Sprache ist der Schlüssel zu schulischem Erfolg, Teilhabe und Bildung.
An der Gesamtschule Fröndenberg verstehen wir Sprachbildung daher als durchgängige Aufgabe aller Fächer und aller pädagogischen Mitarbeitenden.

Unsere Schülerinnen und Schüler bringen unterschiedliche sprachliche Voraussetzungen mit – Mehrsprachigkeit, verschiedene Bildungserfahrungen sowie unterschiedliche Lese- und Schreibkompetenzen. Diese Vielfalt begreifen wir als Chance und gestalten Unterricht und Förderung entsprechend.
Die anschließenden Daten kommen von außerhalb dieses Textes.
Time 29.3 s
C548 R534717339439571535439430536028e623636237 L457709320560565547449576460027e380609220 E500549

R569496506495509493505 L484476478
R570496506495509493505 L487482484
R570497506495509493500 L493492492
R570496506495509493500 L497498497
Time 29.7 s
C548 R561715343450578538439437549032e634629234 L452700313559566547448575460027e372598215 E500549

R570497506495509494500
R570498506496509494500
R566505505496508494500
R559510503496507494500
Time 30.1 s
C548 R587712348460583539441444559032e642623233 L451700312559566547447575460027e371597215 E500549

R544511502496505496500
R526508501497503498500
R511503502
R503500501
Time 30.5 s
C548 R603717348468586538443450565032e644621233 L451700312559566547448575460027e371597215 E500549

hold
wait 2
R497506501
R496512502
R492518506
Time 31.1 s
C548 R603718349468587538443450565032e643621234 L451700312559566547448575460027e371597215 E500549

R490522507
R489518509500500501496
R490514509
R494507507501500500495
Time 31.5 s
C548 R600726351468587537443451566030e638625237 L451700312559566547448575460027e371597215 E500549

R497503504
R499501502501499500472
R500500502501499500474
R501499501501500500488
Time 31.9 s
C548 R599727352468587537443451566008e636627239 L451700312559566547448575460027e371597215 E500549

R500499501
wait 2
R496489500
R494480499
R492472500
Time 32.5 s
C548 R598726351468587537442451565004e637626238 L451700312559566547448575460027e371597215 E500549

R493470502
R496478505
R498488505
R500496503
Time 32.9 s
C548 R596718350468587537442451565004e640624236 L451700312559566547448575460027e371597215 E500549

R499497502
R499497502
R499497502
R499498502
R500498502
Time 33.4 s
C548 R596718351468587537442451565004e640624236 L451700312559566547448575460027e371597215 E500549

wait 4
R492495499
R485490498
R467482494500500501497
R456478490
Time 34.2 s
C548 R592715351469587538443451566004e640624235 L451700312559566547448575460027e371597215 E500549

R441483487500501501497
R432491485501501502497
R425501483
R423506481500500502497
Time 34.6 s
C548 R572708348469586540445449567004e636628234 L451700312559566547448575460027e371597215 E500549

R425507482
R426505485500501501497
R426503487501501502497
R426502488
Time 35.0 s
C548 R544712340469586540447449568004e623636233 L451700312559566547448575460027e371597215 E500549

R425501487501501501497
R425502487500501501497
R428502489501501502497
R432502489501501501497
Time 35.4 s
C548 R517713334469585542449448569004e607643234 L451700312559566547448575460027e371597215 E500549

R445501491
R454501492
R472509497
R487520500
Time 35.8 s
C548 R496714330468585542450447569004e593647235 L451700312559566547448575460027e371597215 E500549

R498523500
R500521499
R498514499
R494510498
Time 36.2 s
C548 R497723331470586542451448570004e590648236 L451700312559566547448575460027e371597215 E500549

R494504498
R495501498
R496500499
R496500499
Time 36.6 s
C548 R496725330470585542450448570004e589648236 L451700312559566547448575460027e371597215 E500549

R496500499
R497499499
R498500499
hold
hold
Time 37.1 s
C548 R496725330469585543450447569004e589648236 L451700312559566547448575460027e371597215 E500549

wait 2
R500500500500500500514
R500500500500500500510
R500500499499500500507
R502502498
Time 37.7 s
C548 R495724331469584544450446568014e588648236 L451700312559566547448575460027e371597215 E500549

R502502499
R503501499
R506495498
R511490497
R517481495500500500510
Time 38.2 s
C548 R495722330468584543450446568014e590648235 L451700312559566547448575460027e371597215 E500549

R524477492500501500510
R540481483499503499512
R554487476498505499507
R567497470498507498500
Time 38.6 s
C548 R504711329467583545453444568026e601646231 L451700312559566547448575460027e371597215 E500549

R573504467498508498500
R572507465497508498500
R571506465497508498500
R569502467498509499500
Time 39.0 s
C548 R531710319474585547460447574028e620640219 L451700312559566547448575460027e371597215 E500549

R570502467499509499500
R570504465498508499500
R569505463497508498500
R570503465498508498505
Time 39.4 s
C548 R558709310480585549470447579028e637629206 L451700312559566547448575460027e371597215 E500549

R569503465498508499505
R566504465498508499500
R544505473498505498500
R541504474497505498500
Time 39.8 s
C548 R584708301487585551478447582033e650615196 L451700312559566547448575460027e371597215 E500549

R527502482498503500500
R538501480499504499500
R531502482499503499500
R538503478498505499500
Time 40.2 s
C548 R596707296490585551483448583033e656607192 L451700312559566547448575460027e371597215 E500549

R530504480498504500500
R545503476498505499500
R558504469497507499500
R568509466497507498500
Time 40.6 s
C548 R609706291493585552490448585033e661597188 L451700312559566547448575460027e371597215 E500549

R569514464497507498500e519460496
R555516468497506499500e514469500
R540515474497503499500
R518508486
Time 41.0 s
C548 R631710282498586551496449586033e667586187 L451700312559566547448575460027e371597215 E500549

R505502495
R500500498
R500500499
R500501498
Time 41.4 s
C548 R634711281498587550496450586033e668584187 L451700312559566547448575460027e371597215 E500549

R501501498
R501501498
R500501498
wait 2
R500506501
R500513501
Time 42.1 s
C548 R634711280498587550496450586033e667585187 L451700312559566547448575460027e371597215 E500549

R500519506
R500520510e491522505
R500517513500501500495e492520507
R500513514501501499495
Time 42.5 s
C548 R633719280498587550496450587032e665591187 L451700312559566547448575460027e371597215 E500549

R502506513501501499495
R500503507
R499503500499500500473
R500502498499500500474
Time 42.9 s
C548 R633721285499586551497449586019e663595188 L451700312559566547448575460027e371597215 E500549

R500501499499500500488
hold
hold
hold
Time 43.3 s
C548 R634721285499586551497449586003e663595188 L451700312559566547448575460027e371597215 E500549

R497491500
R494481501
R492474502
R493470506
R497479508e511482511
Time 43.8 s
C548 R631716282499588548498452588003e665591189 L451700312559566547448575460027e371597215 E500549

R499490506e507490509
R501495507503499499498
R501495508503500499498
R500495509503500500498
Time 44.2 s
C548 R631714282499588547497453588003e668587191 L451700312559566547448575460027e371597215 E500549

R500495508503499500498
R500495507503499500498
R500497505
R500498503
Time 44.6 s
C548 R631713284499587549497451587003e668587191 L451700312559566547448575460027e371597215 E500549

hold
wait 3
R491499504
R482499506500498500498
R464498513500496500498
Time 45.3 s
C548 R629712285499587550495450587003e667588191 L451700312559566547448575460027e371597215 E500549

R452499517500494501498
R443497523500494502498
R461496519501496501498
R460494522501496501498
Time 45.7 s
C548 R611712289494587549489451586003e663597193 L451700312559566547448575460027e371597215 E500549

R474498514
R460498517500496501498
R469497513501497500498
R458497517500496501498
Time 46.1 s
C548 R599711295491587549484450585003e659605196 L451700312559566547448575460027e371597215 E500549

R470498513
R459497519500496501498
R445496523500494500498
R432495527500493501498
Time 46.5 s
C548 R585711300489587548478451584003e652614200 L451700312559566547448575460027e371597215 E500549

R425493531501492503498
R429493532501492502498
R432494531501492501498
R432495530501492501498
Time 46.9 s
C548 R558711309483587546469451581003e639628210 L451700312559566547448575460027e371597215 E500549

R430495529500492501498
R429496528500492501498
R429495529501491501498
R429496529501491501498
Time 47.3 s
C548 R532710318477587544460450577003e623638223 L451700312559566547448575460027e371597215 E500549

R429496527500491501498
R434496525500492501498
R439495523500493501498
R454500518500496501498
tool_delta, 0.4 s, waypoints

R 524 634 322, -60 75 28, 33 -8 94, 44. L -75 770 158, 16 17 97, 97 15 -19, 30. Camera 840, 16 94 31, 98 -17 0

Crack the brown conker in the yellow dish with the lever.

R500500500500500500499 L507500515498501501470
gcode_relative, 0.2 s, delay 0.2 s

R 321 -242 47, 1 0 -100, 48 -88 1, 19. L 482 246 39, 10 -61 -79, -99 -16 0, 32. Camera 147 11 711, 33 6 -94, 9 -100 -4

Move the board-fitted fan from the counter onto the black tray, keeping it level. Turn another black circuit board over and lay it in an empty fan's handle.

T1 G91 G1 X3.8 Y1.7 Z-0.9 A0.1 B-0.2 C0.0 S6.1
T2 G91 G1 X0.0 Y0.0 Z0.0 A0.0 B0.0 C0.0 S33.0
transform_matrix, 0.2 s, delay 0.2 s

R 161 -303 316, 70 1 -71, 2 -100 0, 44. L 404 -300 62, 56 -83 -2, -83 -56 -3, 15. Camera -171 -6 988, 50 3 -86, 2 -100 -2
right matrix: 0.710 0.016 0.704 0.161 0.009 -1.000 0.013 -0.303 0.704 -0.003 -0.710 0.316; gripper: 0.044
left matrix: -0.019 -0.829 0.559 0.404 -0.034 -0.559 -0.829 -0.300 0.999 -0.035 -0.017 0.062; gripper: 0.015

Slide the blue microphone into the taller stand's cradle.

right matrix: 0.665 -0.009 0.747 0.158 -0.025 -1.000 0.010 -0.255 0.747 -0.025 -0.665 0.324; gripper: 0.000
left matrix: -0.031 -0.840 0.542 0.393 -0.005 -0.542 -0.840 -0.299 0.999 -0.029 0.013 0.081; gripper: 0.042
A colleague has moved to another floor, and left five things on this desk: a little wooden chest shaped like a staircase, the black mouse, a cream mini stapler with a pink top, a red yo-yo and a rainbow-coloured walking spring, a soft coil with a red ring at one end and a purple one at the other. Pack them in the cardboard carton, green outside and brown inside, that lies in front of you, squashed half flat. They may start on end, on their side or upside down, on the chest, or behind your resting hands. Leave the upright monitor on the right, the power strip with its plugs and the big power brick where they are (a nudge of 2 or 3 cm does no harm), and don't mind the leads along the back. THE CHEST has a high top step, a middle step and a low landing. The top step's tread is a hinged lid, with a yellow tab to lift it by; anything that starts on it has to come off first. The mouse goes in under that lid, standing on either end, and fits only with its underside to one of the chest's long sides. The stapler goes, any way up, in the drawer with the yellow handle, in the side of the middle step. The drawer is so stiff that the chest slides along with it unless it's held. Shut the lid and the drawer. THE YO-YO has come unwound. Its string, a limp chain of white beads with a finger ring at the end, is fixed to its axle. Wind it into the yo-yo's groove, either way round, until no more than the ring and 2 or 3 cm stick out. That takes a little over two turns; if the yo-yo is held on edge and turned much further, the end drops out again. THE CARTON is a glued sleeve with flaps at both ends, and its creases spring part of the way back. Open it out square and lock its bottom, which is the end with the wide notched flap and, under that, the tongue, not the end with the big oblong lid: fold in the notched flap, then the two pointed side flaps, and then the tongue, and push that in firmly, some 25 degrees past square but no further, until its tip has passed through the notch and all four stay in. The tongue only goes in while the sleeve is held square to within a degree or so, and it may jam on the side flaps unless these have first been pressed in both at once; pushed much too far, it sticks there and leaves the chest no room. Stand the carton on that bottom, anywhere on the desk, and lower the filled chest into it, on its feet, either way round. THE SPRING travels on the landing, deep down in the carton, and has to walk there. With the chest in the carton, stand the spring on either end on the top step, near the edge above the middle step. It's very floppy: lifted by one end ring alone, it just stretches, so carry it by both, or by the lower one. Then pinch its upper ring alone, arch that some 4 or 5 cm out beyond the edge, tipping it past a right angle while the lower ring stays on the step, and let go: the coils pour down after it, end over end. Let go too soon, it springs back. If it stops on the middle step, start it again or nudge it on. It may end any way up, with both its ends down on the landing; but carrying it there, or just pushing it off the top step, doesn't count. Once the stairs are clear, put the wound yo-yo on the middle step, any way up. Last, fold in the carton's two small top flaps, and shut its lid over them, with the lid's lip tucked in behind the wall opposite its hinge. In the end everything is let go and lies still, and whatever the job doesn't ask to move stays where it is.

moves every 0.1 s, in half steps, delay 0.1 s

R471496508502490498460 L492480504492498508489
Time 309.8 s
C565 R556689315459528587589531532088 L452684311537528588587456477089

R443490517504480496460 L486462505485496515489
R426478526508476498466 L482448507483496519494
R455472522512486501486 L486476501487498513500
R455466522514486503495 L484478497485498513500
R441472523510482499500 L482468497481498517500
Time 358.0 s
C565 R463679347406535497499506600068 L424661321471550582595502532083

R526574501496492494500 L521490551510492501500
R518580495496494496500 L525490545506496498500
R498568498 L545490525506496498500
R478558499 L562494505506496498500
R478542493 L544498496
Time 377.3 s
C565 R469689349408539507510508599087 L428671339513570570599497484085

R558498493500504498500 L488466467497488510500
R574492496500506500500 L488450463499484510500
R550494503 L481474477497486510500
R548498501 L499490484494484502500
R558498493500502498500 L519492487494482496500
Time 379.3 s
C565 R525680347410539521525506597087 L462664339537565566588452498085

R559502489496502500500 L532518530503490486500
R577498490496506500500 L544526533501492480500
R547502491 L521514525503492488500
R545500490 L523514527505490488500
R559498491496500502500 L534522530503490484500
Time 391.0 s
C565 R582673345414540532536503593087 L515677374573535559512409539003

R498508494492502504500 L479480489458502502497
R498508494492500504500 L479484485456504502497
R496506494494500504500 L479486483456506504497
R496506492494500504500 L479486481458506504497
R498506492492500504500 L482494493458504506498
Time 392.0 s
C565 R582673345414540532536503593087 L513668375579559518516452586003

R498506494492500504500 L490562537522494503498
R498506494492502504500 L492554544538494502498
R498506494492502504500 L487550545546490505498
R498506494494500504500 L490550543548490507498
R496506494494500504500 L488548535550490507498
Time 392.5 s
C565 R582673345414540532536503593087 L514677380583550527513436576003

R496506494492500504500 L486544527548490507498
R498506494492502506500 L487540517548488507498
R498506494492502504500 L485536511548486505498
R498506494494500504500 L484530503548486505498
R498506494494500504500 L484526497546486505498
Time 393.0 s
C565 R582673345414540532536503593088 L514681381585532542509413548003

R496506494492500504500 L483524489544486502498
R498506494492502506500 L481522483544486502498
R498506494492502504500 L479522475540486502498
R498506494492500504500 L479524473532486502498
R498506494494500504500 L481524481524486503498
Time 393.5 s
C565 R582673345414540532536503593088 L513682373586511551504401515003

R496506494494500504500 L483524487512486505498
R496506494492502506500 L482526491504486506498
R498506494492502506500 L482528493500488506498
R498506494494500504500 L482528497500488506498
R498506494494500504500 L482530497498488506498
  • Sprache ist Medium des Lernens in allen Fächern
  • Jedes Fach trägt Verantwortung für den Aufbau von Bildungs- und Fachsprache
  • Sprachliche Förderung erfolgt präventiv, integrativ und bedarfsorientiert
  • Mehrsprachigkeit wird wertgeschätzt und als Ressource genutzt

Sprachbildung ist fest in unseren schulischen Strukturen, Curricula und Unterrichtsprinzipien verankert.

  • Sprachsensibler Unterricht in allen Jahrgängen und Fächern
  • Bewusster Umgang mit Alltags-, Bildungs- und Fachsprache
  • Berücksichtigung individueller Sprachstände bei Planung und Bewertung
  • Passgenaue Förderung bei sprachlichen Schwierigkeiten
  • Transparente Zusammenarbeit zwischen Lehrkräften, Schüler*innen und Eltern

Diagnostik als Grundlage

Sprachliche Lernstände werden regelmäßig erhoben, um Unterricht und Förderung passgenau zu gestalten.
Dazu zählen:

  • Sprachstandserhebungen im Bereich Deutsch als Zweitsprache (DaZ / Go-in)
  • Diagnostik und Förderplanung bei Lese-Rechtschreib-Schwierigkeiten (LRS)
  • Nutzung von VERA 8 als diagnostisches Instrument zur Unterrichtsentwicklung

Sprachsensibler Unterricht

Sprachbildung ist fester Bestandteil des Unterrichts in allen Fächern. Lehrkräfte:

  • formulieren neben fachlichen auch sprachliche Lernziele
  • unterscheiden bewusst zwischen Alltags-, Bildungs- und Fachsprache
  • unterstützen das Lernen durch Satzmuster, Wortlisten, Visualisierungen und strukturierte Hilfen
  • fördern aktives Sprechen, Schreiben, Lesen und Zuhören
  • greifen Fehler unterstützend auf und nutzen sie als Lernchancen

Sprachliche Unterstützung des Fachlernens

Der Unterricht bietet vielfältige Sprechanlässe und Schreibgelegenheiten.
Durch kooperative Lernformen, offene Aufgabenformate und klar formulierte Anforderungen werden die Schülerinnen und Schüler schrittweise zu einer sicheren fachsprachlichen Ausdrucksfähigkeit geführt.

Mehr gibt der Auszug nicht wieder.